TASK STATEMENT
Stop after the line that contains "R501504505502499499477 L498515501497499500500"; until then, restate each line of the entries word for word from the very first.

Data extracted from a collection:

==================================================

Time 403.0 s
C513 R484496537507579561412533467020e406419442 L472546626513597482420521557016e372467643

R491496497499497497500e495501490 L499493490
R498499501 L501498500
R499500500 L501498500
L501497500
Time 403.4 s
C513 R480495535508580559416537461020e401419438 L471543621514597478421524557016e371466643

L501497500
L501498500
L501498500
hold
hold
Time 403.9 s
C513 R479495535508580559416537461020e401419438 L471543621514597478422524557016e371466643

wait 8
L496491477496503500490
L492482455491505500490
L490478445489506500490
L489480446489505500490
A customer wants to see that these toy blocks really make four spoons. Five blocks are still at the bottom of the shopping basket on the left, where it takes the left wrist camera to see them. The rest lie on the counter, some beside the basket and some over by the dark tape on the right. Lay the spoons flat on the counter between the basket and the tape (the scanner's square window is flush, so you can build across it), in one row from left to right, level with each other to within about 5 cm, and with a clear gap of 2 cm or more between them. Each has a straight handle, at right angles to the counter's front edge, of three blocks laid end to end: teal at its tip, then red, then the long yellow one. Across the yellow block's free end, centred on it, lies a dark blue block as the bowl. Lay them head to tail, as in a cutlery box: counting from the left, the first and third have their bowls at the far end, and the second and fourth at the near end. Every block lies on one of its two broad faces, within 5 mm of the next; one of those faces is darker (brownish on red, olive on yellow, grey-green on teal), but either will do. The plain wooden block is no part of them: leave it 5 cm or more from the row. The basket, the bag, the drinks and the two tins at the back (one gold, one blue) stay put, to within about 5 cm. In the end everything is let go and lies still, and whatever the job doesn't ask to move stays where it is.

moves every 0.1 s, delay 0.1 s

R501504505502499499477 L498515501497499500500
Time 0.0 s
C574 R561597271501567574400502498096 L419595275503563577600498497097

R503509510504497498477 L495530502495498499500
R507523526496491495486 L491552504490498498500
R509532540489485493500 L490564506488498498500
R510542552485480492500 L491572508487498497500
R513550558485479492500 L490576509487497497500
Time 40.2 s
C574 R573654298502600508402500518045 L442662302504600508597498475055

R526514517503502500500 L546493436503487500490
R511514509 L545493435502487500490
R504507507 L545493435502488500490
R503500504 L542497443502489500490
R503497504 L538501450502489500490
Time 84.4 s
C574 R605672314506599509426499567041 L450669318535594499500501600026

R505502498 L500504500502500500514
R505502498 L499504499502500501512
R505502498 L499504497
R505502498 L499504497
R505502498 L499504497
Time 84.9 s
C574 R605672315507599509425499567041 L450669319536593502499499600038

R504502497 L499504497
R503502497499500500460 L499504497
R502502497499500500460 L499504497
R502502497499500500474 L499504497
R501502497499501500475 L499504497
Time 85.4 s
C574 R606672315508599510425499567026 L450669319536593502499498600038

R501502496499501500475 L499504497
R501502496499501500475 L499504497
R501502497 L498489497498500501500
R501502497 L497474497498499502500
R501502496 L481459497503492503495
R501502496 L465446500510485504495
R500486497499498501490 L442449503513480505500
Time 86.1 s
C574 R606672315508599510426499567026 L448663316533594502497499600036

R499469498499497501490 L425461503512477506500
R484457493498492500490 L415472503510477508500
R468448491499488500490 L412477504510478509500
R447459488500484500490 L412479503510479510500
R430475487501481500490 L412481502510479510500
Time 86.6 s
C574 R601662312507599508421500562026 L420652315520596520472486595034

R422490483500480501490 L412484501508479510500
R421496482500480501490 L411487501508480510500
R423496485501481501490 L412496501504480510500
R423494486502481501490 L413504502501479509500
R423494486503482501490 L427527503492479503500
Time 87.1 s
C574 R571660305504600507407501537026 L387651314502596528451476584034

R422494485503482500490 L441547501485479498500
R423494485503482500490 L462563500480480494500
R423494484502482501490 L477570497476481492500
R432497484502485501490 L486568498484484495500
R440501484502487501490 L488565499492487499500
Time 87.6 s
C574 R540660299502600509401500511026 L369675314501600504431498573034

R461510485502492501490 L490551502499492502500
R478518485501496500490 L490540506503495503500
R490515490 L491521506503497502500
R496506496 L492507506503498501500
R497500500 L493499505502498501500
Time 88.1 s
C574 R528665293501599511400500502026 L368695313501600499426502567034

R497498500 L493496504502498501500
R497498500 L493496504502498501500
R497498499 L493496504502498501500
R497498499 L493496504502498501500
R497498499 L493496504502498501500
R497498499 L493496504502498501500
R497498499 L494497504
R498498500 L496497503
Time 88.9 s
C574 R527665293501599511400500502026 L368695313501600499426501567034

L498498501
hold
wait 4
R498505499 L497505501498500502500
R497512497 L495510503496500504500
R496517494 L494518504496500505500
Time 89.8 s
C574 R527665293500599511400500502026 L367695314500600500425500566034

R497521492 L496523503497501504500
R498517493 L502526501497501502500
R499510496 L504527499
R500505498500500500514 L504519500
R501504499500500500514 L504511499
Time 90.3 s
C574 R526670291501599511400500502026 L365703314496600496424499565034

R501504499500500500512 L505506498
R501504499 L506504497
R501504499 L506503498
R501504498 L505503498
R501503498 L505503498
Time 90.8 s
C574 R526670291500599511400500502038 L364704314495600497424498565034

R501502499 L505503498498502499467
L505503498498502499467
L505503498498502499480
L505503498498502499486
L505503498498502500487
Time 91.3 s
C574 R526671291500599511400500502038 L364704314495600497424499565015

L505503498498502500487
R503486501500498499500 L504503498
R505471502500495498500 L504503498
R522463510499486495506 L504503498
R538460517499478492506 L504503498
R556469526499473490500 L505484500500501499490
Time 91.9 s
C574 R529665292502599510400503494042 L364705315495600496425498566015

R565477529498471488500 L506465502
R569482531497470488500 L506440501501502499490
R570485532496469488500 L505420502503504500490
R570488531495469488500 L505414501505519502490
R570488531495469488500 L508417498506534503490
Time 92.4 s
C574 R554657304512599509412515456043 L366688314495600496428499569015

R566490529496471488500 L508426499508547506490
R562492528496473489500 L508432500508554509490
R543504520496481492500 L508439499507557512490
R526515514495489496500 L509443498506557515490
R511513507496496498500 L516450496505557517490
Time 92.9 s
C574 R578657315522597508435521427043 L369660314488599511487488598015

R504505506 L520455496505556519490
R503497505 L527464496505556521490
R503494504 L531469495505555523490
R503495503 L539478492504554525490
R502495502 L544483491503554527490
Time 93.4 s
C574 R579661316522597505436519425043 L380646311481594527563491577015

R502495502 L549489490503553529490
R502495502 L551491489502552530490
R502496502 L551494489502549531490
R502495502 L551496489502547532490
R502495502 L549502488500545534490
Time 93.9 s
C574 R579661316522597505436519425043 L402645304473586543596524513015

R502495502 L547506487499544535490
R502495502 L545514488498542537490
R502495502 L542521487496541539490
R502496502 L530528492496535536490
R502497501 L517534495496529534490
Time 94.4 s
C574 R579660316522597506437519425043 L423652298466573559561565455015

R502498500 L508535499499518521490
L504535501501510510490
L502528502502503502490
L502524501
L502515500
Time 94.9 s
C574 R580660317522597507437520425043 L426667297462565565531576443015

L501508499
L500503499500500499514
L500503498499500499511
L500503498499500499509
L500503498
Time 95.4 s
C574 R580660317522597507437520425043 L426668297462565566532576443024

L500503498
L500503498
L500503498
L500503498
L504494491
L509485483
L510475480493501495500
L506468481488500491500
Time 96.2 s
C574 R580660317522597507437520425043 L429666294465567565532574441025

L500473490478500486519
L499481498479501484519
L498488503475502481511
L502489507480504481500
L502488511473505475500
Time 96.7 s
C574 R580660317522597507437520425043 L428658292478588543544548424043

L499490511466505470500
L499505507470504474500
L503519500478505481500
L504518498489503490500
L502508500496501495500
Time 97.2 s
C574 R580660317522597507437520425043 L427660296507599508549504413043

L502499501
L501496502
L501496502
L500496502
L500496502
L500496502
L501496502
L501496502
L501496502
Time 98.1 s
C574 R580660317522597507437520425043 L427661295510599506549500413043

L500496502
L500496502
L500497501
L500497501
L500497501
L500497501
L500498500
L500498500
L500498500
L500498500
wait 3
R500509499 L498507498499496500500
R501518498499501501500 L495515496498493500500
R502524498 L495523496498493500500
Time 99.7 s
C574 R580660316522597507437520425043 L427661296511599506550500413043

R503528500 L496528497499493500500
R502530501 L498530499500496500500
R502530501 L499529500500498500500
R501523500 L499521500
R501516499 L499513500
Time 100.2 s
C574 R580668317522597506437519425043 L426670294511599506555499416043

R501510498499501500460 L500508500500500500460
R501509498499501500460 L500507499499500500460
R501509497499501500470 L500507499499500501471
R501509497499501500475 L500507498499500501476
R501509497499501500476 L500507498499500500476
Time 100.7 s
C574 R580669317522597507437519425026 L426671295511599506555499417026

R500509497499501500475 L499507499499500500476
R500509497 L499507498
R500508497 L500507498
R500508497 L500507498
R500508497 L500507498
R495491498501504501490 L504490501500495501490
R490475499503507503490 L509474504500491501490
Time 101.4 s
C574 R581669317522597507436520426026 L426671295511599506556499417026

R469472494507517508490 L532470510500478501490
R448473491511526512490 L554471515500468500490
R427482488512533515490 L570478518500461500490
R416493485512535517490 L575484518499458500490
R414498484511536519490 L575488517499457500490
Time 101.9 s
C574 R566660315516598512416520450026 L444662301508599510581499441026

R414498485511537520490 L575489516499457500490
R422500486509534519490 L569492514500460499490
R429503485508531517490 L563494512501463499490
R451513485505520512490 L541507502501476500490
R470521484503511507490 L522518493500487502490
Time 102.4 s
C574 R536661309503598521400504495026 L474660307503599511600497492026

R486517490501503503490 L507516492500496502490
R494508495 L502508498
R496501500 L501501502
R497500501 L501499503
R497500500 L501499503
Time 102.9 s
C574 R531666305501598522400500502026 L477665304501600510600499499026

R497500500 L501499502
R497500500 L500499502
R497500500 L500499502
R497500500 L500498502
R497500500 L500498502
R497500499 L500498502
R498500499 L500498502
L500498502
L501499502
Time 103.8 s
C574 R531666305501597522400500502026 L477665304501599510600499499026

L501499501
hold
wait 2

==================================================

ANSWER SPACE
Time 403.0 s
C513 R484496537507579561412533467020e406419442 L472546626513597482420521557016e372467643

R491496497499497497500e495501490 L499493490
R498499501 L501498500
R499500500 L501498500
L501497500
Time 403.4 s
C513 R480495535508580559416537461020e401419438 L471543621514597478421524557016e371466643

L501497500
L501498500
L501498500
hold
hold
Time 403.9 s
C513 R479495535508580559416537461020e401419438 L471543621514597478422524557016e371466643

wait 8
L496491477496503500490
L492482455491505500490
L490478445489506500490
L489480446489505500490
A customer wants to see that these toy blocks really make four spoons. Five blocks are still at the bottom of the shopping basket on the left, where it takes the left wrist camera to see them. The rest lie on the counter, some beside the basket and some over by the dark tape on the right. Lay the spoons flat on the counter between the basket and the tape (the scanner's square window is flush, so you can build across it), in one row from left to right, level with each other to within about 5 cm, and with a clear gap of 2 cm or more between them. Each has a straight handle, at right angles to the counter's front edge, of three blocks laid end to end: teal at its tip, then red, then the long yellow one. Across the yellow block's free end, centred on it, lies a dark blue block as the bowl. Lay them head to tail, as in a cutlery box: counting from the left, the first and third have their bowls at the far end, and the second and fourth at the near end. Every block lies on one of its two broad faces, within 5 mm of the next; one of those faces is darker (brownish on red, olive on yellow, grey-green on teal), but either will do. The plain wooden block is no part of them: leave it 5 cm or more from the row. The basket, the bag, the drinks and the two tins at the back (one gold, one blue) stay put, to within about 5 cm. In the end everything is let go and lies still, and whatever the job doesn't ask to move stays where it is.

moves every 0.1 s, delay 0.1 s

R501504505502499499477 L498515501497499500500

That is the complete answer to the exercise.